Her detractors propagandized with the messaging that as a wife of the war-crimes convict Charles Taylor, the electorate would reject her. But that did not stop the citizens of Bong County to vote her Senator of the county in 2005.

That victory came not only as a stunning surprise to many pundits but also as the evidence not only of her humble relations with ordinary people even while serving as First Lady.

Bong County is the third populous province in the country. And some of Liberia’s well educated and prominent citizens hail from the county. Despite the fact Jewel went into a political contest with most of the county’s political bigwigs, she was the choice of the electorate.

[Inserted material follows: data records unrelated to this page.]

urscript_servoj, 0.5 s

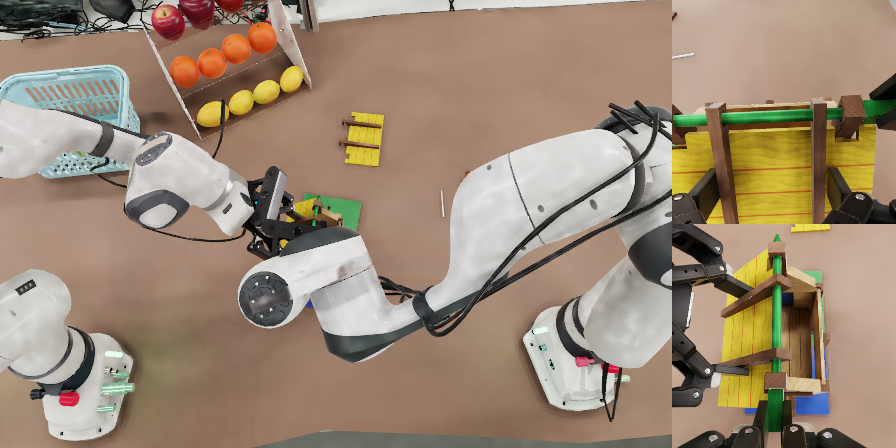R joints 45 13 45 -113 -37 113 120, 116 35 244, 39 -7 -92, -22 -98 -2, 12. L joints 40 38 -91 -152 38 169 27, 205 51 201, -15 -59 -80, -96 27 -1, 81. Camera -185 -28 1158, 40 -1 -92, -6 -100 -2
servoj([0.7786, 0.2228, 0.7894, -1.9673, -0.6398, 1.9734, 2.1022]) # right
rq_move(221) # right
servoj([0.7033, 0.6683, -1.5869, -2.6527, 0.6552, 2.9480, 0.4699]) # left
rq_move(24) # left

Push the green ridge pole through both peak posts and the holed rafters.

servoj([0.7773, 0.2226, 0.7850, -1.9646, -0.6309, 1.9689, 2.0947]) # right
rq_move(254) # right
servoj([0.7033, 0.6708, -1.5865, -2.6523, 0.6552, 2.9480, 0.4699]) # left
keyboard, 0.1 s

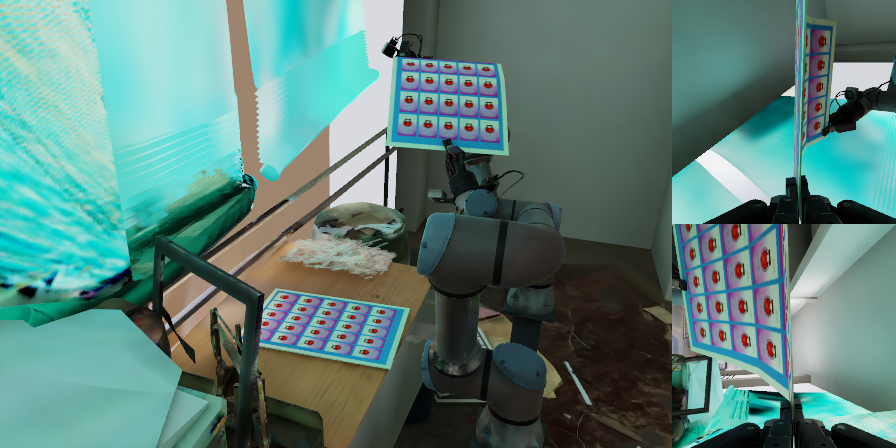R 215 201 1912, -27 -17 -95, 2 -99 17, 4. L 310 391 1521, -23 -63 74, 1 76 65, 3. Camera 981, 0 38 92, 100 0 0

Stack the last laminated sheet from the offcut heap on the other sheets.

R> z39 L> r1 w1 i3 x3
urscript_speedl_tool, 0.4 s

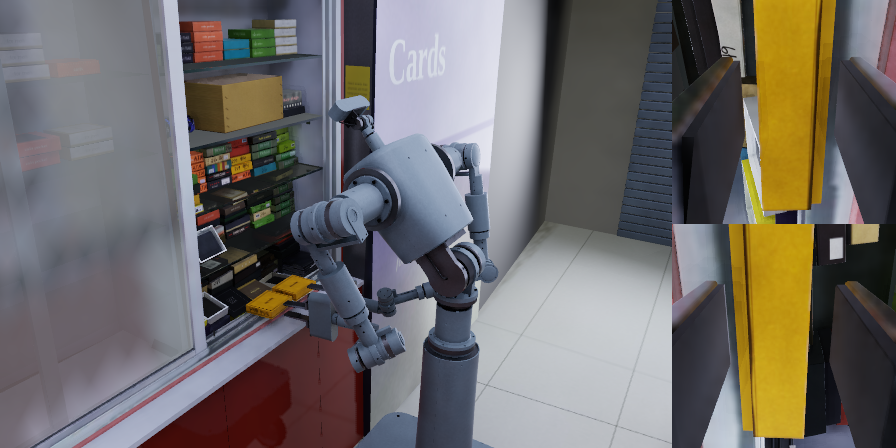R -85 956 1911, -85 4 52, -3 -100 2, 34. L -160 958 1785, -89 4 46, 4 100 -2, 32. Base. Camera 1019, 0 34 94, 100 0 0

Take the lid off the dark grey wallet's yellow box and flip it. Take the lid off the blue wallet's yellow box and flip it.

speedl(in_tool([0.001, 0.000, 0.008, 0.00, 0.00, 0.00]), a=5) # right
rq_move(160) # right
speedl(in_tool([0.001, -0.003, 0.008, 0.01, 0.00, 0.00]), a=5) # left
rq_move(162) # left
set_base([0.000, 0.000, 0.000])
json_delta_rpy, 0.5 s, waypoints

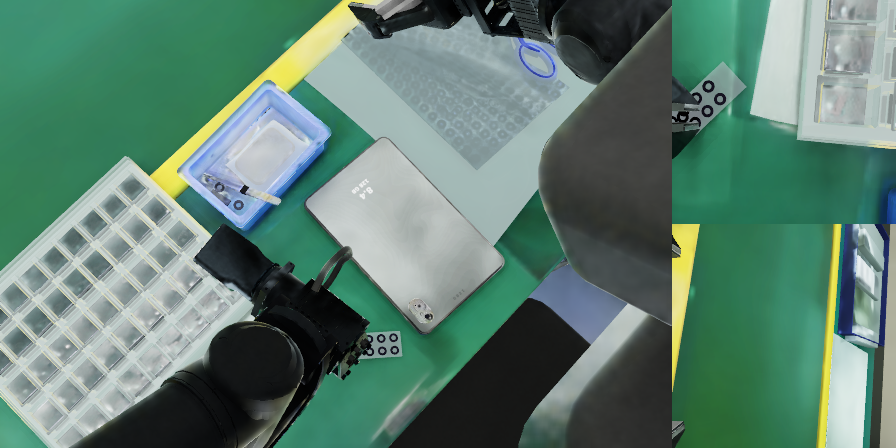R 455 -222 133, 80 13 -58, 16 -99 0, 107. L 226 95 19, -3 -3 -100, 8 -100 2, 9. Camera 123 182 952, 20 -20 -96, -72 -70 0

The electorate’s decision at the time did not come from the vacuum. It was based on the fact that even while war was raging, Jewel maintained a close contact, not merely remaining in regular interaction with ordinary Liberians, but also in sharing with the people directly and indirectly her personage earnings. There are some who say she built that relationship long before the war.

It was not a surprise, therefore, that after her first nine years of service to the people—a period she also used to allow her personal resources to trickle down to the ordinary people of Bong—that she was one of just three of all nine sitting senators to win a second term in 2014. She was the only woman amongst the victorious senators.

Just before that mid-term senatorial election, the investigation and subsequent sentencing of her former husband was regular news on national and international media. Her opponents vainly attempted to tag her to Mr. Taylor in a bid to pollute the minds the Bong electorate from reelecting her to the Senate. That did not work. The Bong electorate could not afford to let down someone who built them up.

What most critics of Vice President Taylor do not know and hardly appreciate is the fact that she knows and appreciates her roots as an ordinary person. She has largely lived her roots, a very humble person who never projected herself an aristocrat, despite her high level of education and high placement in government.

She has never disconnected with the people, but always trekking long dangerous roads, including footpaths, forest routes, crossing wide and wild rivers, to see and talk to villagers not merely in political times but often in ordinary times.

Those tendering birthday greetings cut across the social, economic and political spectrum for that singular reason. She has touched several lives and everyone would want to make her smile as modestly as possible.

Though respectful and quiet, Jewel’s leadership style which slants toward the impoverished masses often gets her into feud with her colleagues who are used to elbowing ordinary people’s interest in the dispensation of the national cake.

As the Senate, for example, she’s on record for fighting her way in committee rooms and in caucus meetings to jerk out the ordinary citizens’ share, pleading with colleagues to allow the felt needs of Liberians take precedence in development discussions.

So, throughout the years, she has been on record for beating all odds, surmounting mountainous challenges and surviving stormy weathers.